11 January 2026, 09:01

Gladbachs neue Sturm-Waffe: Tabaković und Kleindienst als Traum-Doppelspitze?

Menschen in Kleidung beim Fußballspielen auf einem Feld mit einem Zaun und einem Tor in der Mitte, einem Pfosten und einem Fußball oben links und Bäumen und Gebäuden im Hintergrund.

Gladbachs neue Sturm-Waffe: Tabaković und Kleindienst als Traum-Doppelspitze?

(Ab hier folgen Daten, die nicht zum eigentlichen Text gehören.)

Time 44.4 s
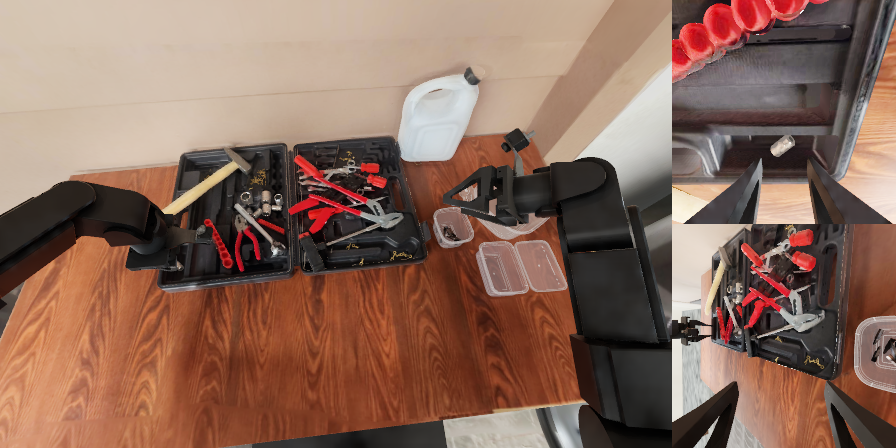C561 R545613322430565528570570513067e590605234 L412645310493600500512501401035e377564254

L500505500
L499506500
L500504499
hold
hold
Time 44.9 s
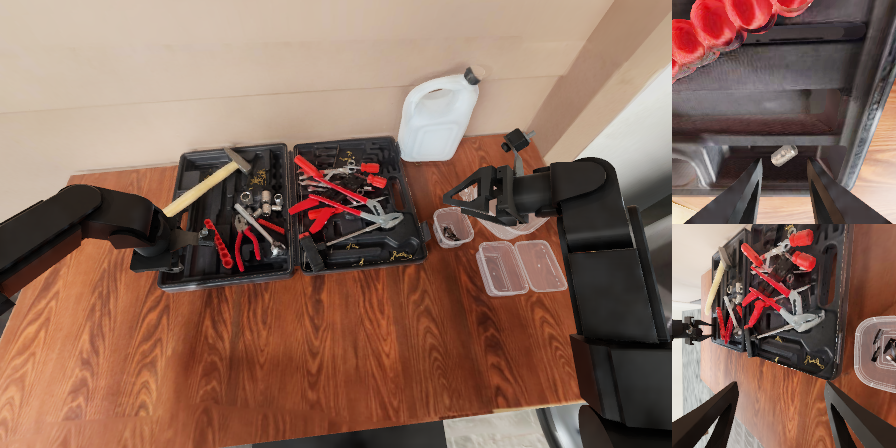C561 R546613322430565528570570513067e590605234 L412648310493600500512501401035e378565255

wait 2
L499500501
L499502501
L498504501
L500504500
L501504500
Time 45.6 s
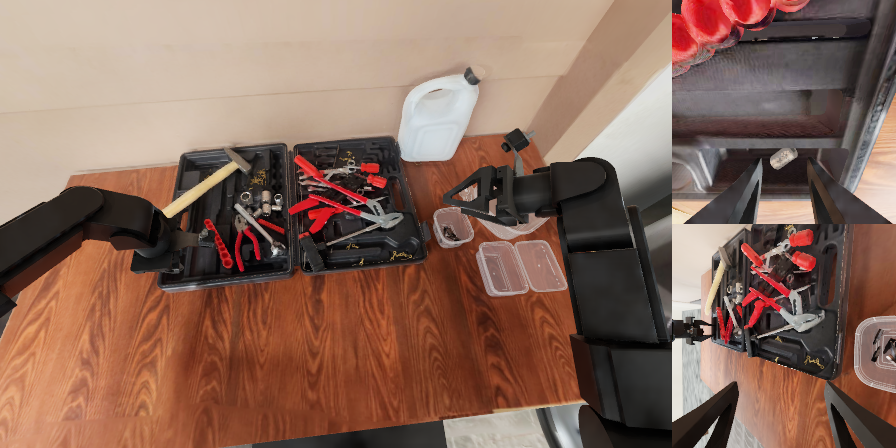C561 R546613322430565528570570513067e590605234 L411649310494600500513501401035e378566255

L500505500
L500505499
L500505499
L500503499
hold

Borussia Mönchengladbach könnte bald mit einer Doppelspitze auflaufen – mit Haris Tabaković und Tim Kleindienst als Sturmduo. Die Spekulationen nehmen zu, nachdem beide Angreifer in den letzten Spielen überzeugt haben: Beide bringen körperliche Präsenz und eine kämpferische Einstellung mit. Die beiden sind nicht nur sportlich eine starke Einheit, sondern mit jeweils 1,94 Metern auch eine imposante physische Doppelspitze.

Tabaković nutzte Kleindiensts Abwesenheit, um sich in den Vordergrund zu spielen, und traf in den letzten acht Bundesliga-Partien siebenmal. In dieser Saison gelang ihm insgesamt achtmal der Treffer – eine Leistung, die dem Team half, sich von der Tabellenuntergrenze auf Platz 12 zu arbeiten.

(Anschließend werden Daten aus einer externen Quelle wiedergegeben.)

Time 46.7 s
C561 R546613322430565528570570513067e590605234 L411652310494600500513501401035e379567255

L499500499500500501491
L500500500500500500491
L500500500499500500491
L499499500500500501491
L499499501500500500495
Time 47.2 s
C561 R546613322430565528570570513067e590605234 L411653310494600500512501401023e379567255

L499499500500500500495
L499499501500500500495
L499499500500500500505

Mannschaftskapitän Kleindienst, mit 16 Toren bester Torschütze der letzten Spielzeit, drängt nun auf seine Rückkehr in die Startelf. Der interne Wettbewerb zwischen den beiden wirft die Frage auf, ob sie künftig gemeinsam als Sturmduo agieren könnten. Tabaković hat bereits signalisiert, dass er sich eine Partnerschaft mit Kleindienst in einer Zweierkette vorstellen kann.

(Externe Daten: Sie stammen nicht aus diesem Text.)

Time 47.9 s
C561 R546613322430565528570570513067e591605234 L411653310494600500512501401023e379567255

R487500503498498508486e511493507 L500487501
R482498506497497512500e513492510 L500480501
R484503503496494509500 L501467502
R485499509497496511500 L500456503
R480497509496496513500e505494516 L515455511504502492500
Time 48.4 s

Trainer Eugen Polanski bestätigte, dass Gladbach durchaus mit zwei Stürmern spielen könne – abhängig vom Gegner und der Spielsituation. Er betonte jedoch, dass die Entscheidung zwischen offensiver Schlagkraft und defensiver Stabilität abgewogen werden müsse. Das kommende Spiel gegen RB Leipzig könnte zeigen, ob Polanski das neue System erprobt.

Die mögliche Umstellung auf eine Doppelspitze kommt zu einem Zeitpunkt, an dem beide Angreifer ihre Klasse unter Beweis stellen. Tabakovićs aktuelle Form und Kleindiensts Erfahrung geben Polanski flexible Optionen im Angriff. Wie sich das System gegen Leipzig bewährt, könnte die taktische Ausrichtung Gladbachs für den Rest der Saison prägen.